The prime responsibility of this court is to determine the reasonable value of the helium herein when commingled at the wellhead with other natural gas. Ashland v. Phillips, supra at 385-386. Such “value” is basically a factual matter to be ascertained through application of the appropriate legal doctrines. Ashland v. Phillips, supra at 385. Optimally, a product’s “fair market value” is determinable by examining comparable sales of the same product. Ashland v. Phillips, supra at 387. Significantly, some sales of commingled helium offered in evidence here were too remote in time, and otherwise incomparable, to be relied on solely.

The “Work-Back’’ Method

The next best approach is the “work-back” or “value less expense” method whereby a raw material’s value is extrapolated by using as a starting point an end product of that material whose value is certain. The costs of transforming the raw material from the stage where its value is unknown to that where its value is certain are subtracted from the starting value to reveal the value being sought.

“The work-back valuation is well recognized in the production and early processing of natural gas. . . . There is nothing unusual about the method, it is subject to proof, and can be just as accurate as any other method, but it is more difficult to apply.” Ashland v. Phillips, supra at 387.

Effective application of this method requires selection of an appropriate starting value in the form of a processing stage whose product possesses a value certain; accurate assessment of the costs accruing between the known stage and the one in question is also essential. In developing a resource from a raw material into a finished product, each production stage will add economic value to what was initially only the value of the raw material. The value added at each stage of production is essentially the cost of resources used in taking the material through that stage of production. The work-back method essentially establishes at each production stage the value of the product at that point. By subtracting out all production costs, the value of the raw material is revealed. 1 Appli *621 cation of this approach, however, can be difficult. Market structures vary at different production stages and correlating figures from one stage to the next can require abstruse analytical calculations, easily resulting in error. The selected starting point should be as close as possible to the. production stage in question. 2

With these theoretical considerations in mind, two potentially viable starting points emerge. One is helium in its crude form; the other is helium in its pure Grade A refined form, the starting point initially adopted by this court.

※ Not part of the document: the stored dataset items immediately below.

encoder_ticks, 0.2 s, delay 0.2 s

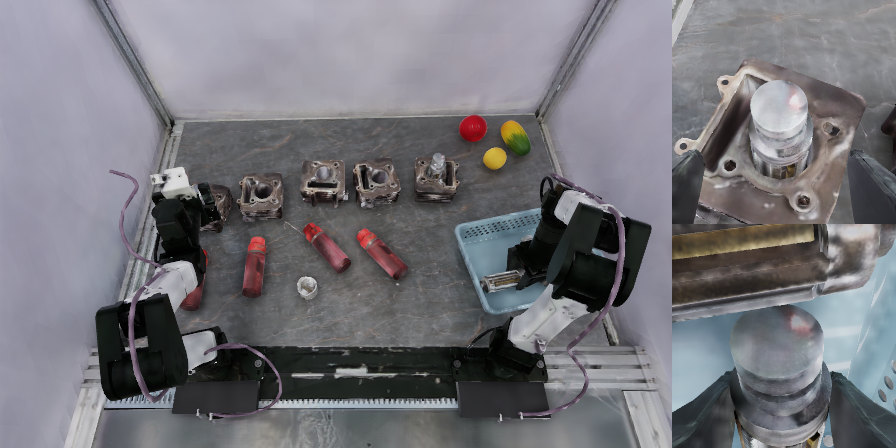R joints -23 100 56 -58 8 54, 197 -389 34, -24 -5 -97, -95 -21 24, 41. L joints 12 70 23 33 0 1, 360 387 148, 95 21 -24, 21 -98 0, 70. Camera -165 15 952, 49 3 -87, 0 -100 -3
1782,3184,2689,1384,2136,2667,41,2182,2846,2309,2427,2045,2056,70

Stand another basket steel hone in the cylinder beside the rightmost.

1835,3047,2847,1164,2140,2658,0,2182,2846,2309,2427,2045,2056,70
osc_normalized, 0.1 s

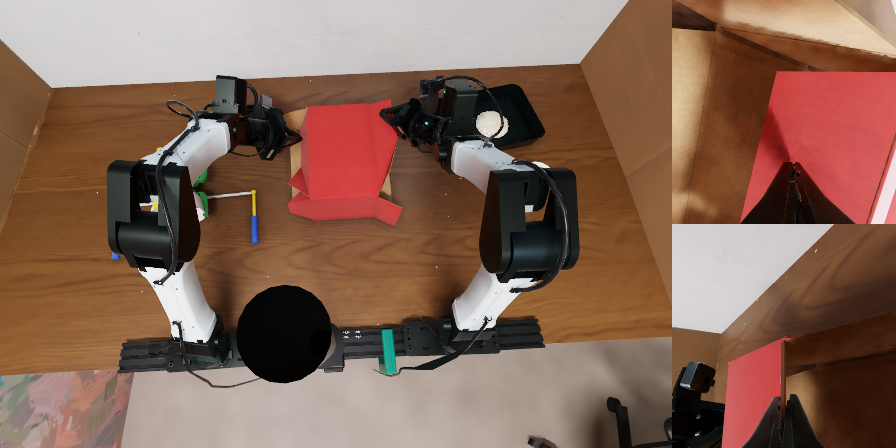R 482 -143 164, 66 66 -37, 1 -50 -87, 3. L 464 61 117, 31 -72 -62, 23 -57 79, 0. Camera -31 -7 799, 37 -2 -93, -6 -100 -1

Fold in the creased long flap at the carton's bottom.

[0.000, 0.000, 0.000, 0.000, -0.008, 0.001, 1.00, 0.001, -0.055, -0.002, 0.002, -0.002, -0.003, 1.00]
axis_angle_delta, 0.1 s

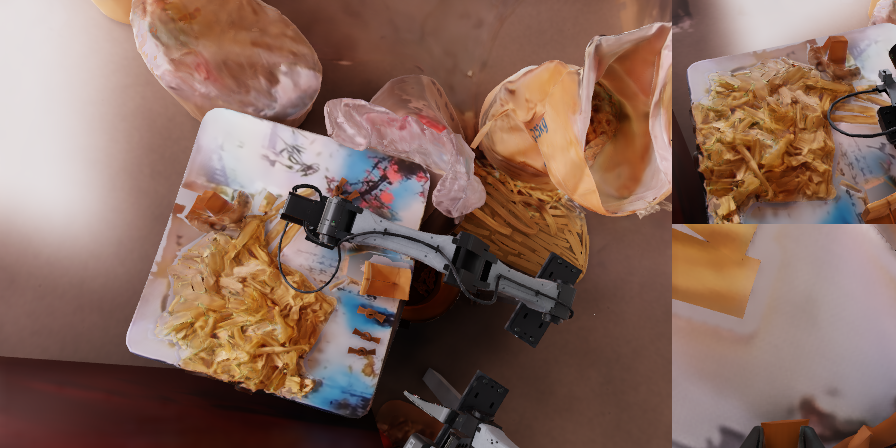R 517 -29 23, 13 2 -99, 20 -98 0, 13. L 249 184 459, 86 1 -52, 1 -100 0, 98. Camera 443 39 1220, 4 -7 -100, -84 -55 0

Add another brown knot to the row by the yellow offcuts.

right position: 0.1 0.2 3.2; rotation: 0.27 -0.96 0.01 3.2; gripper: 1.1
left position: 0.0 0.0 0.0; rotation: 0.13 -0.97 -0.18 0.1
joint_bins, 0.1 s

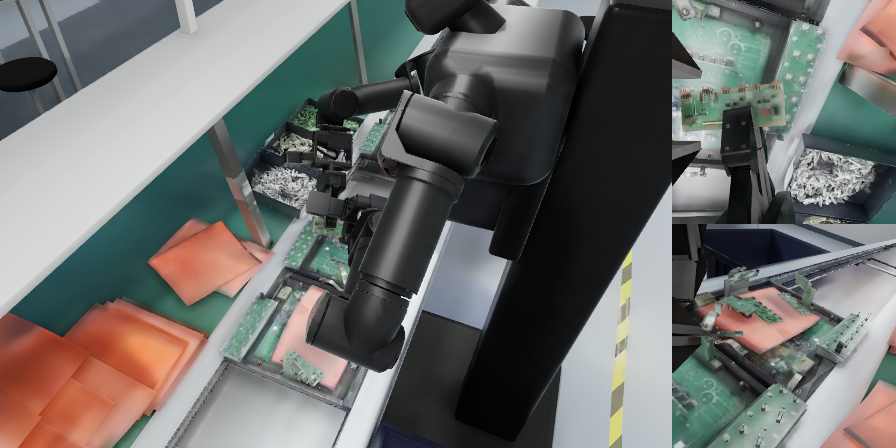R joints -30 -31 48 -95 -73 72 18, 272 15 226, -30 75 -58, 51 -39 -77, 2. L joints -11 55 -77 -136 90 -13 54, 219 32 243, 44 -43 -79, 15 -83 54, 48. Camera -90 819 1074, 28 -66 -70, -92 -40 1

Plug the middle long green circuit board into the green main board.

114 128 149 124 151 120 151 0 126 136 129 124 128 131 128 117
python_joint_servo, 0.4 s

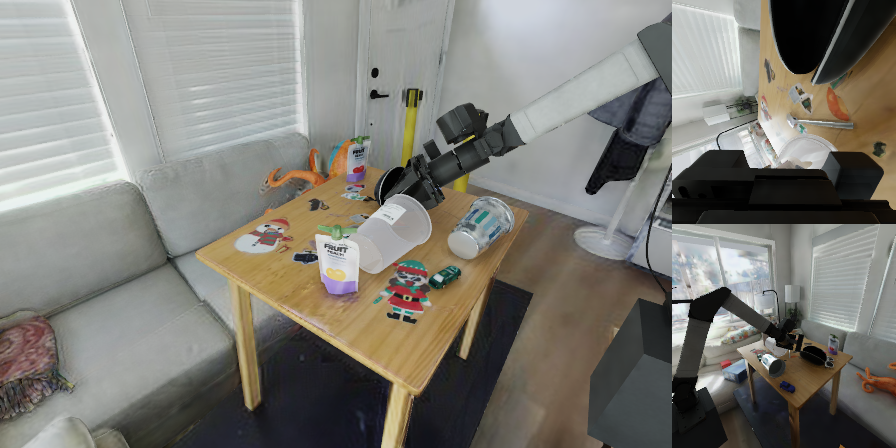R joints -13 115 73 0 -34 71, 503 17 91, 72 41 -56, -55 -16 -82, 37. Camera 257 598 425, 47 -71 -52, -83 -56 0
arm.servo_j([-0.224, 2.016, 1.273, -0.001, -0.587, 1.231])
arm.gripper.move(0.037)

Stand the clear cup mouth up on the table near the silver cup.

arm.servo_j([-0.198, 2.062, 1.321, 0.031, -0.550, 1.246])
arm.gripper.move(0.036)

Refined Helium Market (See also Findings Nos. 14-18)

If one fact has clearly emerged at retrial, it is the inappropriateness of using refined helium prices as a starting value in extrapolating commingled helium’s value at the wellhead.

Possession of a production phase where the raw material has been processed to a point of possessing a value certain is crucial to the work-back method, whose efficacy is based on employing known data to extrapolate the unknown. Refined helium prices for the time period relevant to this case were not only distorted by monopolistic market conditions which prevented pure helium’s prices from reflecting the product’s “fair market value,” but even more significantly there was never any relationship whatsoever established between the commingled helium in this case and any refined helium market.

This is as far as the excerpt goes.